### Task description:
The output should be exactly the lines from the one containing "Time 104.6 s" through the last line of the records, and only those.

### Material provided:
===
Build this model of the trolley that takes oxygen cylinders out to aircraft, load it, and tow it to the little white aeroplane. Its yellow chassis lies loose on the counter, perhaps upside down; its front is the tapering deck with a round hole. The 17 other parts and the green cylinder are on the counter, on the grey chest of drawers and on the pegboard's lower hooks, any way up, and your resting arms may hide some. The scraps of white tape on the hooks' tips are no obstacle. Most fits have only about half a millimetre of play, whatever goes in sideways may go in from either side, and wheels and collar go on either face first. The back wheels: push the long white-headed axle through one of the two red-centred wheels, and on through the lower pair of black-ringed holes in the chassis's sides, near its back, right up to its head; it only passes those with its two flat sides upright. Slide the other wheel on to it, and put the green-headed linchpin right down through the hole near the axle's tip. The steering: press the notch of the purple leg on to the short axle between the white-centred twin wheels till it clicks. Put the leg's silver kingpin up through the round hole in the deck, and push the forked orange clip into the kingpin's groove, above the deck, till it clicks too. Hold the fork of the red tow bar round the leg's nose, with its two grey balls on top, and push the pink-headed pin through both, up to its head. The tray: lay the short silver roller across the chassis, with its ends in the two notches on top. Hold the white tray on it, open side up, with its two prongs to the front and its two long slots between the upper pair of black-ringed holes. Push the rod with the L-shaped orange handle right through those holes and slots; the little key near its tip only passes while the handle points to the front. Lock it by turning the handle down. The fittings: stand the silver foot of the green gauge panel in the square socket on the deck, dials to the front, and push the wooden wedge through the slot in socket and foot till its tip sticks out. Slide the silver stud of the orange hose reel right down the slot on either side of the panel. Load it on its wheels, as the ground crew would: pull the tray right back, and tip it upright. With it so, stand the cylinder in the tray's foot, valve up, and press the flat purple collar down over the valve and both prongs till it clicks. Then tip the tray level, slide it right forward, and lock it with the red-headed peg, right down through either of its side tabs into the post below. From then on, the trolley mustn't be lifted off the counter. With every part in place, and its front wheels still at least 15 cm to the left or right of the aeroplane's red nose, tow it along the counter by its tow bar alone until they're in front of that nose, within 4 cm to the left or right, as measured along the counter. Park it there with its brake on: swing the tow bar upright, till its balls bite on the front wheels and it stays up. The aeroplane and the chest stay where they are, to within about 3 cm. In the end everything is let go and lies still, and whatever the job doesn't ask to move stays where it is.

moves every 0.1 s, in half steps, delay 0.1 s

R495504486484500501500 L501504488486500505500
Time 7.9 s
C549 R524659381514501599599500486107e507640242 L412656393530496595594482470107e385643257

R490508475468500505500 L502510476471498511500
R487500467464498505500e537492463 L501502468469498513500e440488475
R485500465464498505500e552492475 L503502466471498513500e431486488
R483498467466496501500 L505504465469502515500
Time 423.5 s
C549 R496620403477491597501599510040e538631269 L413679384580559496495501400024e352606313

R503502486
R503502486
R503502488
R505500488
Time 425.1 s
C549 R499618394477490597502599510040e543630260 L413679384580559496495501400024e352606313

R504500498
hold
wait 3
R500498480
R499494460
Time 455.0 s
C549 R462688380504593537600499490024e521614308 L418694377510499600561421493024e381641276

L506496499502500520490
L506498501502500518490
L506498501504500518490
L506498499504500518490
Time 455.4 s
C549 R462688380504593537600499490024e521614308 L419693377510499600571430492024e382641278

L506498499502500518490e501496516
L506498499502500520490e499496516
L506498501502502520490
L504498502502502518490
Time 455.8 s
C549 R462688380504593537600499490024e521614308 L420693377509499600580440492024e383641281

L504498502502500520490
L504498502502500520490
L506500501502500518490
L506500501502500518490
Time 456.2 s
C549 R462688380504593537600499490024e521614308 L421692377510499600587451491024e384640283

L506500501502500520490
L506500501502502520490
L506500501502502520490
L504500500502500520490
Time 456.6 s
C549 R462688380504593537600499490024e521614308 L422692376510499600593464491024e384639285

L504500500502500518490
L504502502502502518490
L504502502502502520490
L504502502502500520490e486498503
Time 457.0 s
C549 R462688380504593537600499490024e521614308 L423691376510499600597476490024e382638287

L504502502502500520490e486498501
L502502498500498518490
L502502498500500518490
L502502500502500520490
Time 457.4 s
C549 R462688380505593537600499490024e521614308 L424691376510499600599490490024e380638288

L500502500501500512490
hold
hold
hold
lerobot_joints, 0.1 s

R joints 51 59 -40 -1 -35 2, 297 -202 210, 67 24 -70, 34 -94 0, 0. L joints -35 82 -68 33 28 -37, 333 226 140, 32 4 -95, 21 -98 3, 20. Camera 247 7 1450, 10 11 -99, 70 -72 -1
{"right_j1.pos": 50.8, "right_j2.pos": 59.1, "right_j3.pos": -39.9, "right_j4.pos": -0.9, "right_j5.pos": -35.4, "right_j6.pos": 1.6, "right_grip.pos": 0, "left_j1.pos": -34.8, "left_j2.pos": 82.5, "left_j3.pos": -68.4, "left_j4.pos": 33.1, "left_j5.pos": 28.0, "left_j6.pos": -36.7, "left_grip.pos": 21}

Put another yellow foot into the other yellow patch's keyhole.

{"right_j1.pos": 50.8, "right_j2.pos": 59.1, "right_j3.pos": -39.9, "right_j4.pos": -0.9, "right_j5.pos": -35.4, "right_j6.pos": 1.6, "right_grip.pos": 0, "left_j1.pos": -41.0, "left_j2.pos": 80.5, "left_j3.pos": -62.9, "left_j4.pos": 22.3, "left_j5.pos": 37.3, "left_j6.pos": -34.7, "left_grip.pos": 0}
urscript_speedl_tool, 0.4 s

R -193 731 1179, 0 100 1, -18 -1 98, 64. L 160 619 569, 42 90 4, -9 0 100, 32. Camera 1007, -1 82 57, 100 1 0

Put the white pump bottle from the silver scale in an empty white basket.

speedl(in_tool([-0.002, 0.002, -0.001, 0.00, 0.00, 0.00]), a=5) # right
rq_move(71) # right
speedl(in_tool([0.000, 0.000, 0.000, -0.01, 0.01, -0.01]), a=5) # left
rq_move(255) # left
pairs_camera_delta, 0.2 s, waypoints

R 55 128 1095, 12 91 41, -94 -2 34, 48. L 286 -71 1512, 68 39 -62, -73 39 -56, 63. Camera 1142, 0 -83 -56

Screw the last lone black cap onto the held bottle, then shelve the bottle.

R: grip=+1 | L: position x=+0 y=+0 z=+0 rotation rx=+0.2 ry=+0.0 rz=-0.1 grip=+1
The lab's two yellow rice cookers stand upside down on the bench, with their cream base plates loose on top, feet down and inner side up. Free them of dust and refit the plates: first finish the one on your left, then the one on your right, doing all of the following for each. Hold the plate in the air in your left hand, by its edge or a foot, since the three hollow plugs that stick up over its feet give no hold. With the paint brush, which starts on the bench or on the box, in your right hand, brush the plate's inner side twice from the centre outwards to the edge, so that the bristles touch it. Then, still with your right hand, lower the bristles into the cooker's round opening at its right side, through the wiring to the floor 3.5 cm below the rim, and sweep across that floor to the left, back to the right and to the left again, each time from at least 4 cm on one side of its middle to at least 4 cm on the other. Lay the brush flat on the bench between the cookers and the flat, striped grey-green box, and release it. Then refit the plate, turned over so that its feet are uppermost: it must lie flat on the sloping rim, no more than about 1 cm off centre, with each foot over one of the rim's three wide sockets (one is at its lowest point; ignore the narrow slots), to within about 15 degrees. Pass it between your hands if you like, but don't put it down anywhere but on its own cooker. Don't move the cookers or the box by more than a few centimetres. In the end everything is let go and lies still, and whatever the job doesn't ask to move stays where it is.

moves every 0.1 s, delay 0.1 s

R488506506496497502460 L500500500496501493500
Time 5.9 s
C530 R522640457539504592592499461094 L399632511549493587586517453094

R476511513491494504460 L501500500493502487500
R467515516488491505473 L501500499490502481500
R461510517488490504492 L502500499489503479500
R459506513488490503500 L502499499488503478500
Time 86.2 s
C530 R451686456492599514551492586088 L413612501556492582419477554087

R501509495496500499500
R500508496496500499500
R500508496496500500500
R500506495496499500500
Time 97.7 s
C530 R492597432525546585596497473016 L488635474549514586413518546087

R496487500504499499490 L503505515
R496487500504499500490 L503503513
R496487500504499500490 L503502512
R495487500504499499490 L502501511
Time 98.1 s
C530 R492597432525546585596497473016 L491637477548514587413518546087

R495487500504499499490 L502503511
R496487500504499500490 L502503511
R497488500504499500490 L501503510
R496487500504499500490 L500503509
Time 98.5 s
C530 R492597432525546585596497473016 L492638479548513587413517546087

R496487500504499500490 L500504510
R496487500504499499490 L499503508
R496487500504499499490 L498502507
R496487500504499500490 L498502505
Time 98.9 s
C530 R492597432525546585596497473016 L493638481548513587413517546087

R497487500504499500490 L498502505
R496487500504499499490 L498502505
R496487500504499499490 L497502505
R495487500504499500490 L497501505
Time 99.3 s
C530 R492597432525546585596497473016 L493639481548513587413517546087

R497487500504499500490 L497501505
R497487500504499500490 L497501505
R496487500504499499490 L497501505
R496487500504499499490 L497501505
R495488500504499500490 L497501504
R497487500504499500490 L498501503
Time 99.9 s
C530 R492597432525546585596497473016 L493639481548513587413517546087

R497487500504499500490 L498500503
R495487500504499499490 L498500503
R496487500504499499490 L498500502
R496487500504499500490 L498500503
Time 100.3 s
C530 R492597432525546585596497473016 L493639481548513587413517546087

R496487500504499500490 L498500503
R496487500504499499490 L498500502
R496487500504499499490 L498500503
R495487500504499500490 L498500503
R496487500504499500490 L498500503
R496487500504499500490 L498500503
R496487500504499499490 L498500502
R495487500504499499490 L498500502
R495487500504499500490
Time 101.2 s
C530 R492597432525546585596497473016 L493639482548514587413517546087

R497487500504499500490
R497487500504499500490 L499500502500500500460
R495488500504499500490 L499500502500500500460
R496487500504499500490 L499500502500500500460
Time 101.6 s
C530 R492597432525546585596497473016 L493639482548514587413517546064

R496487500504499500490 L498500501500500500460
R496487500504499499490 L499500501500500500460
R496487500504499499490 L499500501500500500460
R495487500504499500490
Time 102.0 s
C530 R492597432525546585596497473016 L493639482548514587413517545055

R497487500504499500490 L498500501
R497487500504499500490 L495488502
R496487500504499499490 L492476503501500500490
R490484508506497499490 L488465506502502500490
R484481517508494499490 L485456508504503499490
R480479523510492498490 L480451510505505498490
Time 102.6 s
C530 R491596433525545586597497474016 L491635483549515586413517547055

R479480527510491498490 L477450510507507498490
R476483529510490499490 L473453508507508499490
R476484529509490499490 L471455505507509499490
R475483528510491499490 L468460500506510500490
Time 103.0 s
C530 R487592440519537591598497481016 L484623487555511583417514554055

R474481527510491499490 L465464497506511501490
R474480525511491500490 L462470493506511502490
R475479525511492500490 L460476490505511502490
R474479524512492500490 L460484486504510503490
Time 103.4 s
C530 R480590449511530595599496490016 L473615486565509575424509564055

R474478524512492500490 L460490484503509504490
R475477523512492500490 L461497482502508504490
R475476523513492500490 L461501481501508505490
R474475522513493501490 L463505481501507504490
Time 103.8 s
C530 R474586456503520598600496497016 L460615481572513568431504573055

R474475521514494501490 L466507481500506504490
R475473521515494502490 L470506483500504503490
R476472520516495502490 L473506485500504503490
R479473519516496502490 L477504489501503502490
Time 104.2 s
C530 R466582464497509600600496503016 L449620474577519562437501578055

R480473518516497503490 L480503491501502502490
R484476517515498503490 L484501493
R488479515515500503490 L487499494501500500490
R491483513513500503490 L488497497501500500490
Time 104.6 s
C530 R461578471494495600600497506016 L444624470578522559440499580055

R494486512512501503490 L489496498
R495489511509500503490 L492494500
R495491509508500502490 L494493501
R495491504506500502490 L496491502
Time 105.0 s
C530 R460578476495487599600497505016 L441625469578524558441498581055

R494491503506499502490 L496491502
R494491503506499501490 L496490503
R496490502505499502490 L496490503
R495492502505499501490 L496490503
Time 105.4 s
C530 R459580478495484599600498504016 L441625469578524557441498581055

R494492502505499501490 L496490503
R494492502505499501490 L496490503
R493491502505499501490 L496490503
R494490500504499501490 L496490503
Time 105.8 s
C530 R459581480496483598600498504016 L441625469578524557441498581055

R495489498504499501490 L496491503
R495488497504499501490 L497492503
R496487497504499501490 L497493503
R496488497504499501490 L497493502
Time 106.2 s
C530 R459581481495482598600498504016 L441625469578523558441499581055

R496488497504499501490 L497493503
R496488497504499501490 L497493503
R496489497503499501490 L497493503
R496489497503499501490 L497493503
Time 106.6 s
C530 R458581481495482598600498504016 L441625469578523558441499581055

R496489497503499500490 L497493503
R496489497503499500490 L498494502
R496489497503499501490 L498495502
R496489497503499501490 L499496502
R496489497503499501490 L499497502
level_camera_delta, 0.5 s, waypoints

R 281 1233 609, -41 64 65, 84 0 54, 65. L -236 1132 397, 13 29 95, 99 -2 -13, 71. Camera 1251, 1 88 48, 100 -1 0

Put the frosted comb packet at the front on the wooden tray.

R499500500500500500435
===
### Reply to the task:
Time 104.6 s
C530 R461578471494495600600497506016 L444624470578522559440499580055

R494486512512501503490 L489496498
R495489511509500503490 L492494500
R495491509508500502490 L494493501
R495491504506500502490 L496491502
Time 105.0 s
C530 R460578476495487599600497505016 L441625469578524558441498581055

R494491503506499502490 L496491502
R494491503506499501490 L496490503
R496490502505499502490 L496490503
R495492502505499501490 L496490503
Time 105.4 s
C530 R459580478495484599600498504016 L441625469578524557441498581055

R494492502505499501490 L496490503
R494492502505499501490 L496490503
R493491502505499501490 L496490503
R494490500504499501490 L496490503
Time 105.8 s
C530 R459581480496483598600498504016 L441625469578524557441498581055

R495489498504499501490 L496491503
R495488497504499501490 L497492503
R496487497504499501490 L497493503
R496488497504499501490 L497493502
Time 106.2 s
C530 R459581481495482598600498504016 L441625469578523558441499581055

R496488497504499501490 L497493503
R496488497504499501490 L497493503
R496489497503499501490 L497493503
R496489497503499501490 L497493503
Time 106.6 s
C530 R458581481495482598600498504016 L441625469578523558441499581055

R496489497503499500490 L497493503
R496489497503499500490 L498494502
R496489497503499501490 L498495502
R496489497503499501490 L499496502
R496489497503499501490 L499497502
level_camera_delta, 0.5 s, waypoints

R 281 1233 609, -41 64 65, 84 0 54, 65. L -236 1132 397, 13 29 95, 99 -2 -13, 71. Camera 1251, 1 88 48, 100 -1 0

Put the frosted comb packet at the front on the wooden tray.

R499500500500500500435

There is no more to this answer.